5.10 – Into the Tower

Tendrils of mist extended inward toward the tower that rose from the water like some giant’s spear, curling about the Gestrisni and obscuring what rocks might yet hide beneath the surface. Even now that their target was in sight it was slow going.

They wound their way through the reef in silence save for the dip of the oars and the lapping of water on their hull, each and every one of them worrying over what lay ahead. Just as in the thick of the fog, here too Einarr found it impossible to judge the passage of time. First the cave, now the fog: it would be nice, he thought, to be under a properly sunny sky for a time once they were finished here.

After what felt like an eternity of tense floating, the shadow of the tower covered their boat, the thing itself looming from its rocky perch to split the heavens. Carefully they rowed toward a set of man-sized steps carved into the rock flanked by much smaller jagged spires, perfect for mooring their boat. Either the gods were mocking them and this apparent entrance was illusory, or people were occasionally required to venture here legitimately.

The Gestrisni carefully moored from bow and stern across the stairs, Einarr hopped over the railing and onto the bottom of the stair. Turning, he offered his hand to Runa. “My lady.”

She smiled coquettishly, a small blush kissing her cheeks, as she stepped up on the rail and accepted the hand. “Many thanks, milord.”

Erik chuckled and Irding had the poor grace to roll his eyes. Jorir, at least, saw nothing strange about the exchange. Runa ignored them as she joined her betrothed on the step.

“What, jealous, men? I can help you across too – if you think you need it.”

Now Erik roared, the sound of his laughter echoing off of water and stone alike. “Fat chance o’ that. Stand aside, boy, let me show you how it’s done.”

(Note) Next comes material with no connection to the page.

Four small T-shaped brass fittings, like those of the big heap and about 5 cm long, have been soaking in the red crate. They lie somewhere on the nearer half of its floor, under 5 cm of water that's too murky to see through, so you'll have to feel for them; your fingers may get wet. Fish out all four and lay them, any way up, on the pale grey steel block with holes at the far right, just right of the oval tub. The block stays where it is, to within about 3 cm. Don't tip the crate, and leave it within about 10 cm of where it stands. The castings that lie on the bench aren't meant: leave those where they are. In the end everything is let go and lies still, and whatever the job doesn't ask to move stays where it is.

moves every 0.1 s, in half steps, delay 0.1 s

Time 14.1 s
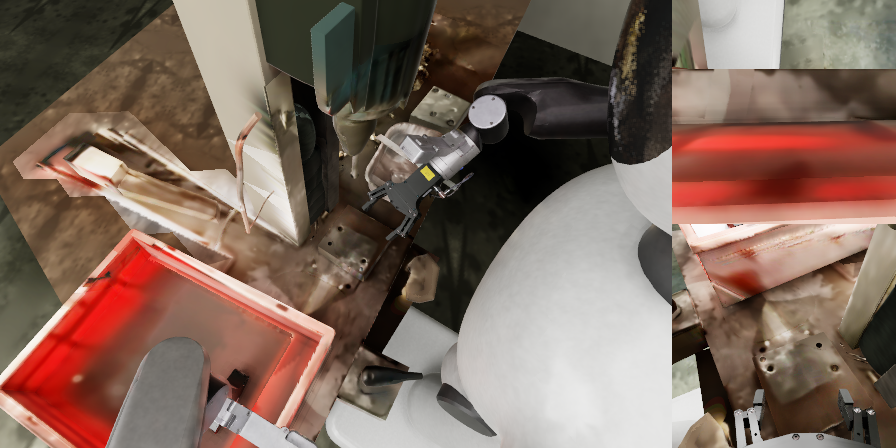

Irding moved hurriedly toward the bow while Einarr tugged Runa up the steps a goodly distance as Erik sauntered across the deck. Then the big man turned, dropped into a momentary lunge, and with two long strides launched himself from the deck. He landed hard on a step not far below Einarr, still several up from the water’s surface, as the Gestrisni rocked violently behind him.

Jorir swore as only a dwarf can swear, and Irding looked pale: now it was Einarr’s turn to laugh, although he did so somewhat more reservedly than Erik had.

“Well come on, you two. The sooner we’re back in East Port, the sooner we can actually unwind for a bit.”

Irding grunted as he, too, landed on the stairs after a somewhat less exuberant jump than his father’s. “Are all raiding seasons this… eventful with the Captain?”

“Not hardly.” Einarr pressed his lips together. Irding had been eager for this adventure: how much more overwhelmed must Svarek feel, after ghosts and monsters and corrupted blood? The men needed rest, maybe even more than they needed more men, but Stigander was surely aware of that even more keenly than Einarr.

Jorir landed almost as heavily as Erik had, although once again not trying to best the man’s long jump. “Shall we?”

With a nod, Einarr and Runa started up the stairway. The others fell in behind.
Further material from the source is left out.